How has the faltering economy affected you?
I’m sure it has touched us all directly or indirectly.
Most of my immediate family members’ economic situation is unchanged, thank God, but it’s the cousins that followed the housing boom that are hurting. The folks in California, the Carolinas, Las Vegas, Atlanta and other previously booming cities, are out of house construction jobs. Some of them have returned to Mexico with teenage kids that were born in America. My cousin in California tells me that many businesses in her neighborhood have closed and some of them that had hired many illegal Mexicans first, anonymously, called ICE (U.S. Immigration and Customs enforcement) to round up the workers and deport them so they wouldn’t have to pay them. Anyway, ICE has more time on their hands to do this nowadays because illegal border crossings are down. Usually when somebody crosses illegally they do so after having communicated with a relative and being assured of finding a job with them or close by.
Yes, most Mexican immigrants come to America from Mexican farming communities and take up jobs as farm hands, restaurant kitchen helpers, maids or construction workers.

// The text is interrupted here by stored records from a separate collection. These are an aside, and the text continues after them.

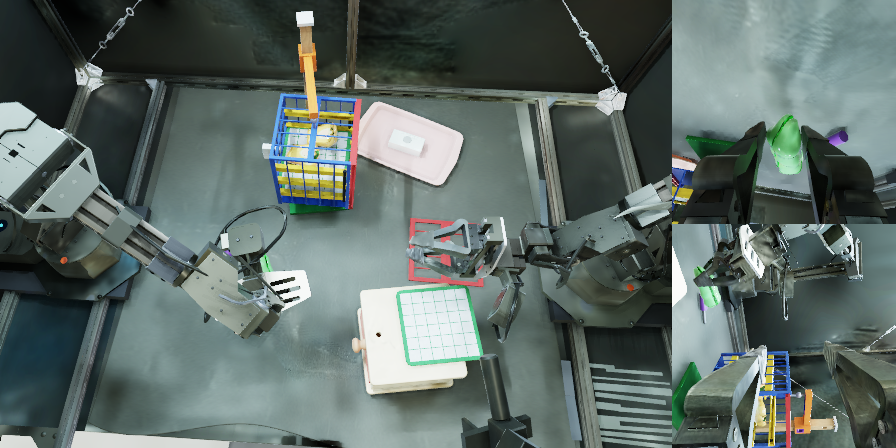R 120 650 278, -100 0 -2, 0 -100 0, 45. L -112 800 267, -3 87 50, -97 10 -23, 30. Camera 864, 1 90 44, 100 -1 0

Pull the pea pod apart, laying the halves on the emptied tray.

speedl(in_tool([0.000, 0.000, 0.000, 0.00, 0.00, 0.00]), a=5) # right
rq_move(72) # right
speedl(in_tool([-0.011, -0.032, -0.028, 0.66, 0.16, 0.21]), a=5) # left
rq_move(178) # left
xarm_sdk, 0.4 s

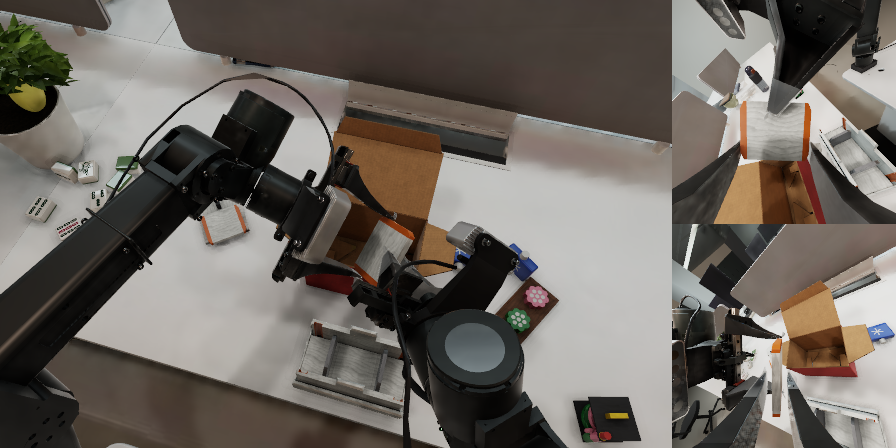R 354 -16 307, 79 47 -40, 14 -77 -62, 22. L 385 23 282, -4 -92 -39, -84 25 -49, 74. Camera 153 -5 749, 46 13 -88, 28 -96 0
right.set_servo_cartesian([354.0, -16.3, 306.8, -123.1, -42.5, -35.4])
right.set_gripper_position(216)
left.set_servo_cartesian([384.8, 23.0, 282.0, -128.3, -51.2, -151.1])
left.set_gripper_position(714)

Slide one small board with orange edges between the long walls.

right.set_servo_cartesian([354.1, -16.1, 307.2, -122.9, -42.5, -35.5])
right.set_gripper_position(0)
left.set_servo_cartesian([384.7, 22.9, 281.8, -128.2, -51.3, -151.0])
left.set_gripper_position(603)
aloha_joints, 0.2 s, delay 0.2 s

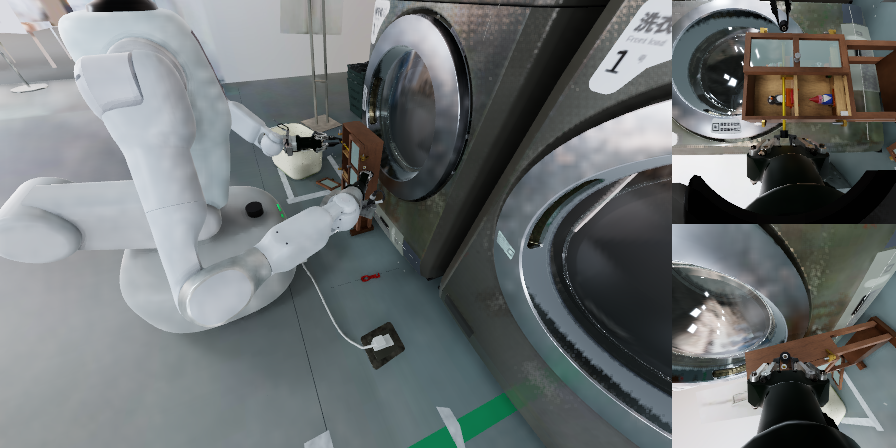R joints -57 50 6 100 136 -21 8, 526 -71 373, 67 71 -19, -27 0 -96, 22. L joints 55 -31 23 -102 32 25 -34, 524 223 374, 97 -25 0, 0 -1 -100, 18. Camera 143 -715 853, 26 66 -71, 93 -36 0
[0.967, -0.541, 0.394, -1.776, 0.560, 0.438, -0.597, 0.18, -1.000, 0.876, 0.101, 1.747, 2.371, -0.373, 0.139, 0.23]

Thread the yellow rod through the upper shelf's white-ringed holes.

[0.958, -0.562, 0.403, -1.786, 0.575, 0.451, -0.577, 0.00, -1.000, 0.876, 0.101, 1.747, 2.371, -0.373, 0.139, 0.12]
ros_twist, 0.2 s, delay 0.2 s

You can say I’m stereotyping, but stereotyping comes about from society seeing a pattern. The most common reason for like nationalities following in each other’s footsteps comes from the “each one teach one” mentality. Once, when I was teaching an ESL class (English as a Second Language) in Arlington I asked the Vietnamese girls what they wanted to do after graduating from high school. All of them said they were going to be nail technicians. I asked them why and they all said because they had a “cousin” or some other female relative who was a nail technician.
So, in our Mexican farming village, usually when boys come of age they join their fathers in “el otro lado” (the other side [of the Rio Grande]). The remaining people in the villages are mostly women and children.

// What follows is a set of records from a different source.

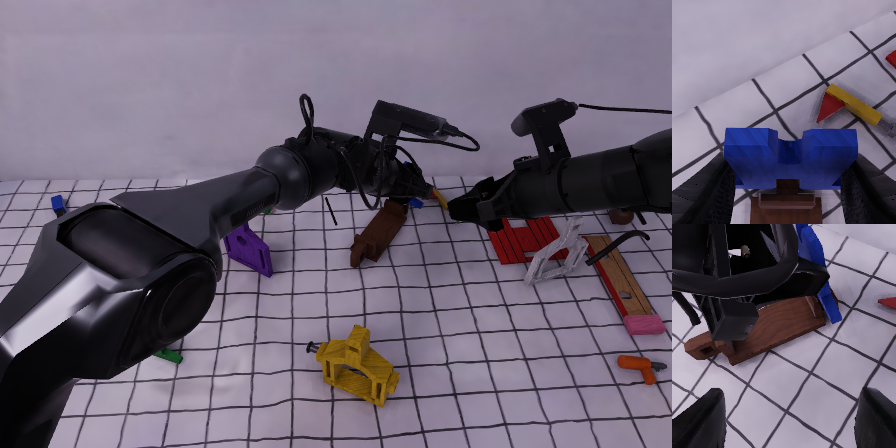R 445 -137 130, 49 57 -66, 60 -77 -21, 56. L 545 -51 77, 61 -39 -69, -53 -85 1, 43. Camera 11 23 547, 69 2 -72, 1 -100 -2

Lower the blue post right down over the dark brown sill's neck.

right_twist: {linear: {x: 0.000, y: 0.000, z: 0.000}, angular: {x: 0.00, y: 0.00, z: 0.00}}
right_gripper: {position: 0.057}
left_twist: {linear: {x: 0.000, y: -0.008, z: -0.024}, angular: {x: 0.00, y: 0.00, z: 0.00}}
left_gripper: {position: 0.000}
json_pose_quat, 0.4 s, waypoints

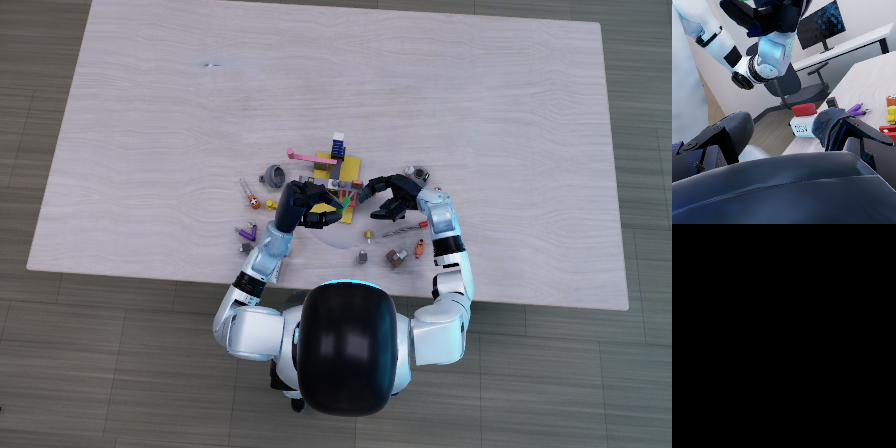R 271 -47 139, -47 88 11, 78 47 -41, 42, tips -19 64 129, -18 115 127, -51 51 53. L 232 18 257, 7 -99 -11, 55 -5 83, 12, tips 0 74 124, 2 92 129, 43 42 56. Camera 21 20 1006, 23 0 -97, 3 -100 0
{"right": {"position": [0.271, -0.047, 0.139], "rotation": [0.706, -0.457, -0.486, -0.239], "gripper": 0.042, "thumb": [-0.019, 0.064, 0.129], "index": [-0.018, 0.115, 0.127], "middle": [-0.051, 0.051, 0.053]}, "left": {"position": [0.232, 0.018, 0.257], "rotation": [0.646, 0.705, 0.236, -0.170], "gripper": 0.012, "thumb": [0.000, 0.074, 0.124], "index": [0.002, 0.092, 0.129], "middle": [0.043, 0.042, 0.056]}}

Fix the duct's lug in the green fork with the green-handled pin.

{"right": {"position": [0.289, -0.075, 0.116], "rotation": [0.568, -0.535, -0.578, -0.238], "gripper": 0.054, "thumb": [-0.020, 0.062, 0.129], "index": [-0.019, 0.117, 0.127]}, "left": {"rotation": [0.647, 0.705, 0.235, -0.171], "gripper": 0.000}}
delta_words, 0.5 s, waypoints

My aunt hadn’t seen her son since he left to Las Vegas three and a half years ago when he was sixteen. He called her every Sunday and worked consistently with his cousins in constructing houses until the recession hit. Jobs got scarcer, he hadn’t sent money back to his mother in some time, then last month he found some work again and, while working atop of a ladder he fell off, hit his head and died. His father is my uncle, Humberto, who worked at Brandt’s Garden Center in Boise City for many years.

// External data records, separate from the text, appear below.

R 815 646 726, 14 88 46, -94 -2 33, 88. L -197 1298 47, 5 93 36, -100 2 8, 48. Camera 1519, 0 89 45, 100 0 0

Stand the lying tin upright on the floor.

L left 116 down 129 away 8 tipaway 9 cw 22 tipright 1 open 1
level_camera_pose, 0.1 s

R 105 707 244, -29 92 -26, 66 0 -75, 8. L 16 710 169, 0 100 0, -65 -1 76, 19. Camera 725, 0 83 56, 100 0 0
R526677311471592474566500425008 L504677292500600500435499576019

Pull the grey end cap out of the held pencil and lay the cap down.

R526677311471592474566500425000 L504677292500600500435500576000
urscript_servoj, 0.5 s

When a country becomes prosperous it will have the positive aspects of jobs, prosperity, luxuries and such but it will also have the downside of poorer foreigners trying to get in to get a piece of the pie (or any piece of food to keep from starving) and will do so illegally. Here in South Korea it’s usually the Bangladeshis, Pakistanis, Chinese and Philippinos that are Korea’s “Mexicans”. In Europe it’s usually the North Africans (Algerians and others). The skin color of the demographics usually gets darker and the culture changes. The “original” America, Korea, France….is changed forever.
So, when America was booming, so was the Mexican influx. Now that the economy is dwindling, so are the immigrants. That’s the most effective fence to keep Mexicans out. Before, there were two virtual signs at the banks of the Rio Grande. One said, “Stay Out” and the other said, “help wanted, inquire within”, and that’s the one that many Mexicans followed because of their rumbling stomachs, rumbling for food and maybe desert (a piece of the pie). But now that second “sign” is fading. Some people got their wish for the Immigration to stop or slow down dramatically, too bad that the underlying cause had to be the economic recession. It reminds me of a line from the movie “The Power of One”. During Apartheid in South Africa a rich White woman tells her family during dinner, while the Black servants are around them serving their plates, “I wish they were here without being here”.